The name of the piece, “Prospect”, is taken from bygone mining days of prospecting, while also hinting at the optimism we carry in our continued exploitation of the mineral world.
This Is Copper Collection
Copper is ubiquitous to our modern world, yet it is largely invisible. It is the first metal used by humankind, and it is crucial for a renewable future: a wind turbine alone can contain up to five tonnes of copper, and ten tonnes of the metal are needed per kilometre of high-speed railway.
But what exactly is copper? The metal we know is only part of a much wider material story. Mining overburden, tailings, metal concentrates, rare metals like gold and silver, sulfuric acid, sulphate solution, slag, and more.
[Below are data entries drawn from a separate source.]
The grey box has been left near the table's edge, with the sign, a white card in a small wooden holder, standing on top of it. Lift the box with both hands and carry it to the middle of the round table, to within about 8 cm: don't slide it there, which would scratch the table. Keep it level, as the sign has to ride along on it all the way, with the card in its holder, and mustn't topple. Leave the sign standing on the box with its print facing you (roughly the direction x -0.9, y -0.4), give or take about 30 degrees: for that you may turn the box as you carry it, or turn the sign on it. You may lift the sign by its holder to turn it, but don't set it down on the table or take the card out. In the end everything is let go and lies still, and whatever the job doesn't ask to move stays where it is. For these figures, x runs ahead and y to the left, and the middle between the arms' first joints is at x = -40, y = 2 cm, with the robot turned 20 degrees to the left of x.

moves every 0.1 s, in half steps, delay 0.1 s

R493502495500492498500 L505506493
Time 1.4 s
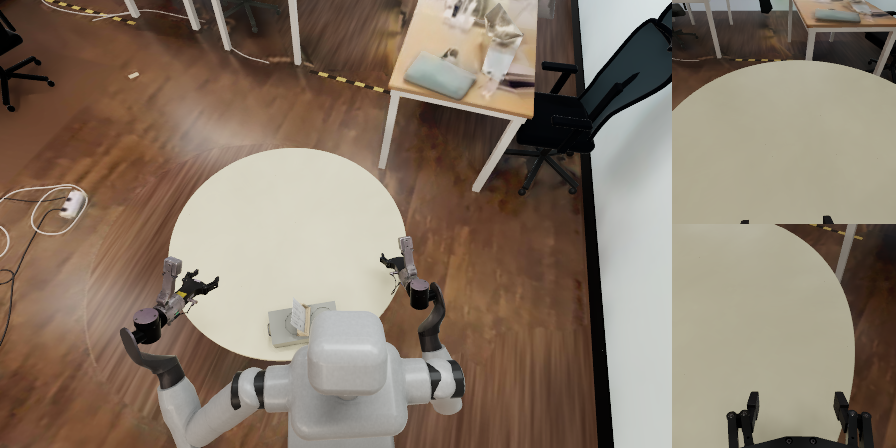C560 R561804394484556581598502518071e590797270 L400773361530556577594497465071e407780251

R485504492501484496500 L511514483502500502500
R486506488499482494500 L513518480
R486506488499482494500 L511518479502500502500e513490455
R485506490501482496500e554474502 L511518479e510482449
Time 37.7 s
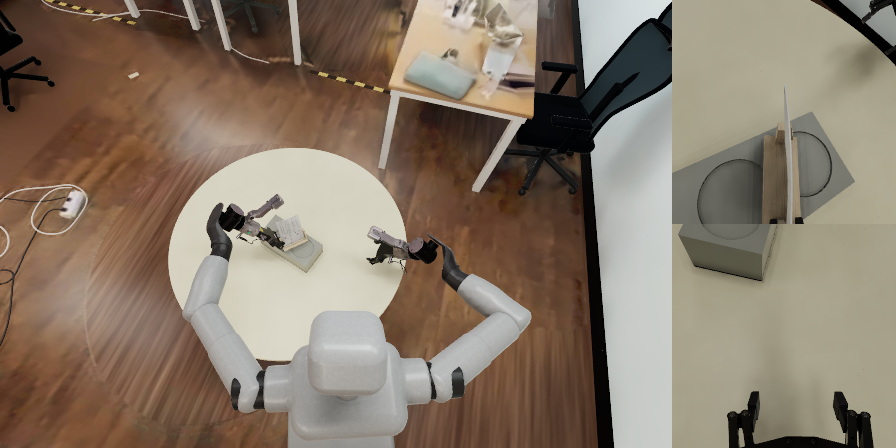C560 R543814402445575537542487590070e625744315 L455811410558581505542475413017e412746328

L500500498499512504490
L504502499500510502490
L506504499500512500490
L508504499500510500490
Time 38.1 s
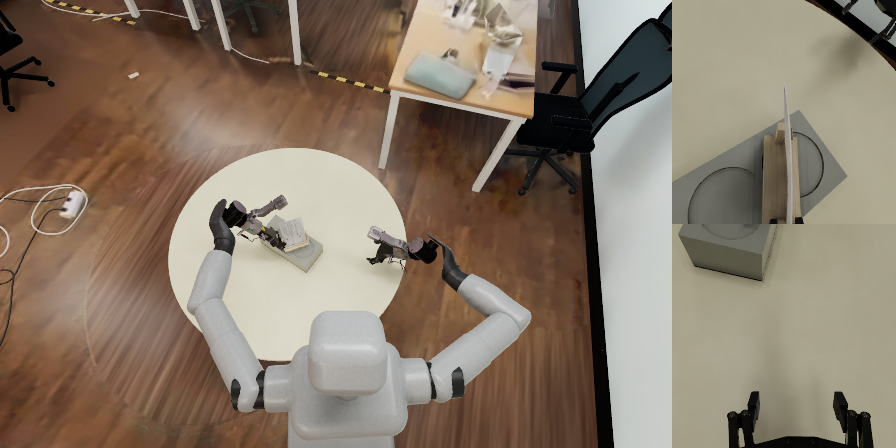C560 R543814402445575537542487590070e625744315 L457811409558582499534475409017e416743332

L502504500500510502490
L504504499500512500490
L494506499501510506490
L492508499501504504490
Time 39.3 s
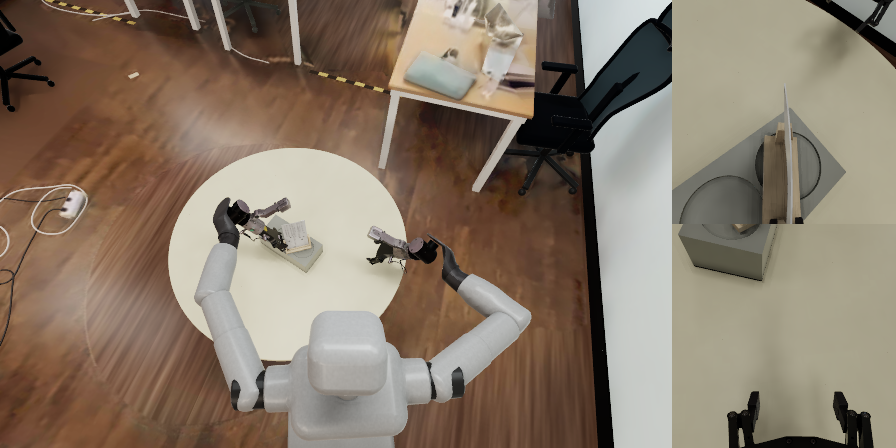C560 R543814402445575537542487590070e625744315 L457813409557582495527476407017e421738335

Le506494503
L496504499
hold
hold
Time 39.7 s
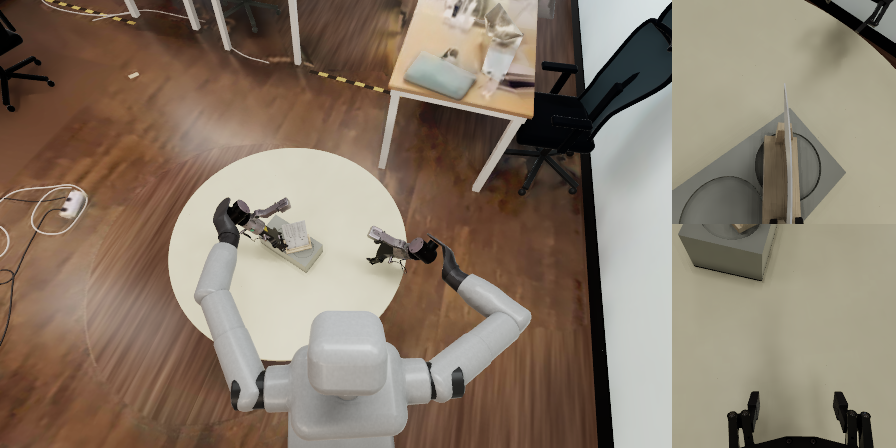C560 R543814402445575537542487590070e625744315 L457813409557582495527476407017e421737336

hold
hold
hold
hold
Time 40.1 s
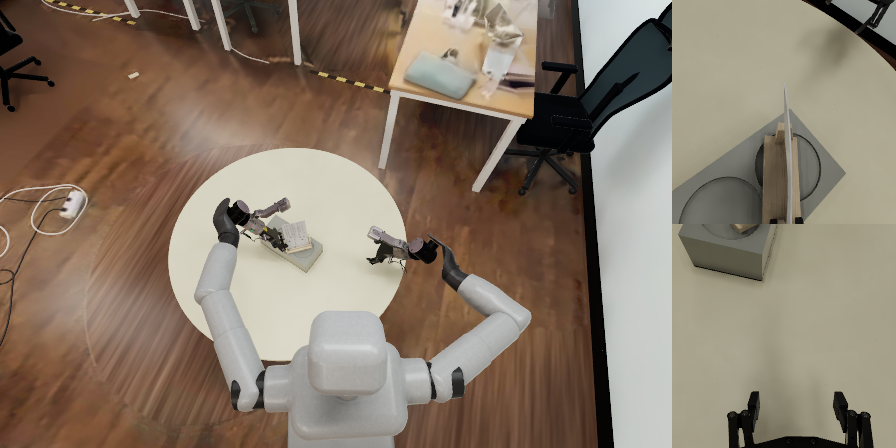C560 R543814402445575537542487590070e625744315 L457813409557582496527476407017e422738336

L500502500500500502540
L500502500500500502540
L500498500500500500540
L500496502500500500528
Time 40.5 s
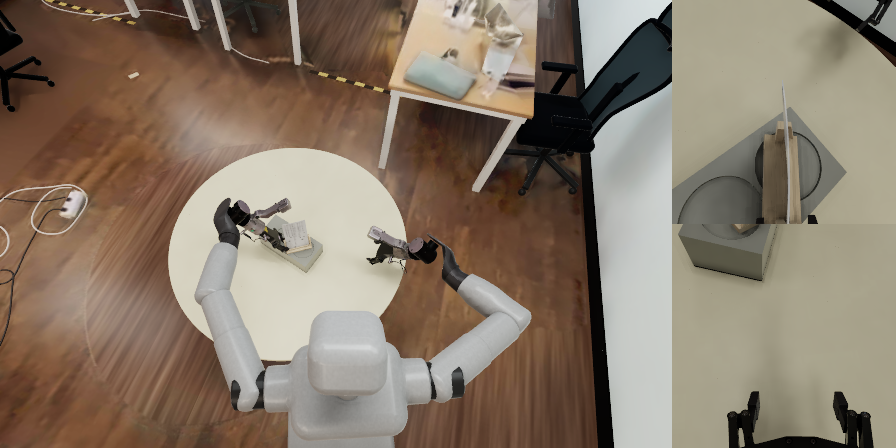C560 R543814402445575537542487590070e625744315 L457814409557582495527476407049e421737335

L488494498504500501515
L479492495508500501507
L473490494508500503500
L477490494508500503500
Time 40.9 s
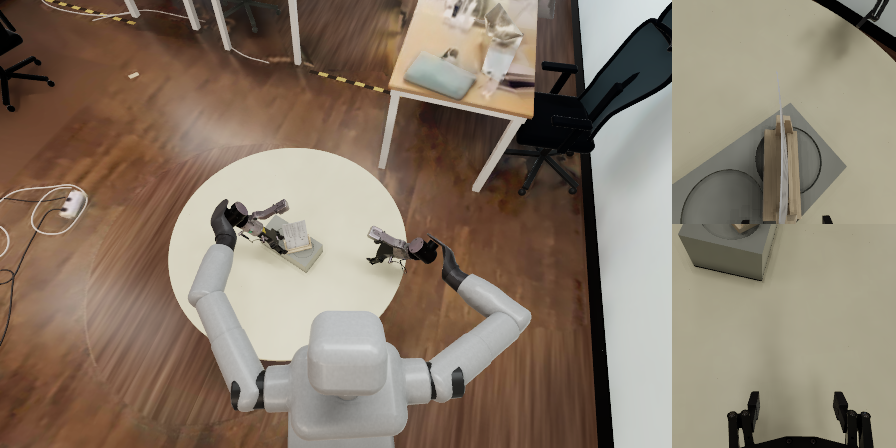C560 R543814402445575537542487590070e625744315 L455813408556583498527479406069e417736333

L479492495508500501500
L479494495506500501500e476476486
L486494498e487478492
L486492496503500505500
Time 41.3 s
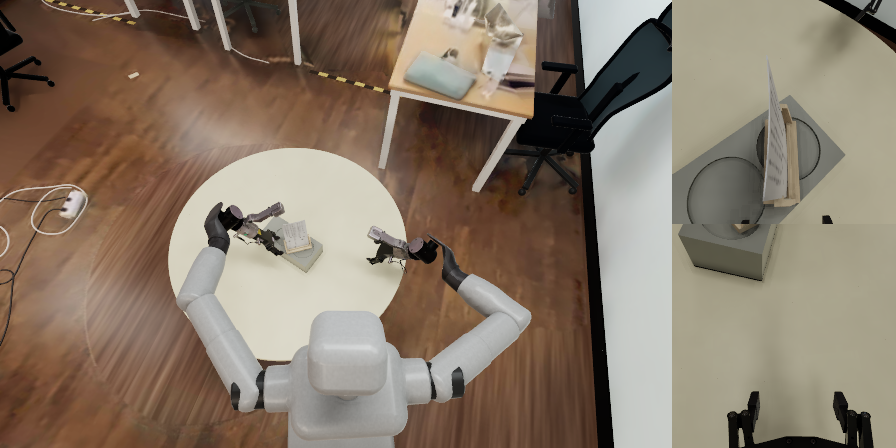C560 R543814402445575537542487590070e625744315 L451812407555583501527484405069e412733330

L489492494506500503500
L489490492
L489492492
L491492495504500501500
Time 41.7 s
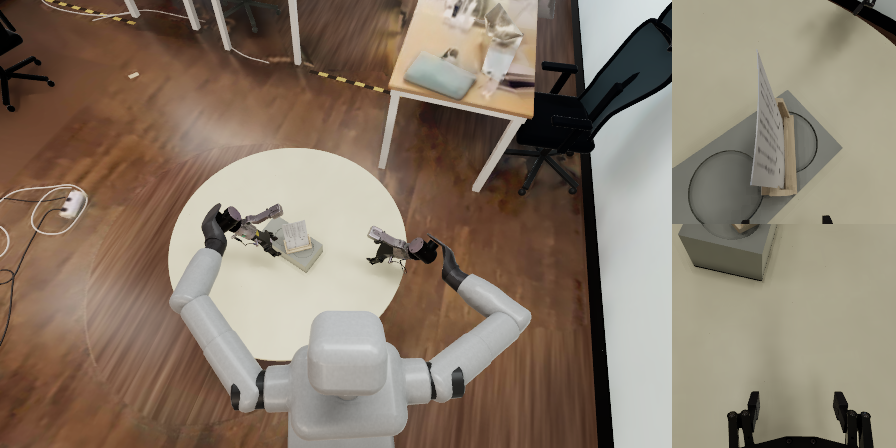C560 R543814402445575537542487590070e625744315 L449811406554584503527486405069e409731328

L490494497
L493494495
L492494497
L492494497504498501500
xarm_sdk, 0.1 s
All of this is copper, or in other words is a direct result of processing, using, and recycling copper. This project exposes and proposes potential uses for some of these overlooked byproducts as the search for evermore copper continues.
About the designer
Led by KevinRouff and Paco Böckelmann, ThusThat bridges collectible design with material science to create pieces that are strong, simple, and direct in form, keeping the complexity packed within the materiality itself. Their work with wastes of the mining and metallurgy industries have received widespread recognition, exhibition, and international awards, with pieces in the permanent collection of the London DesignMuseum and Design Museum Gent.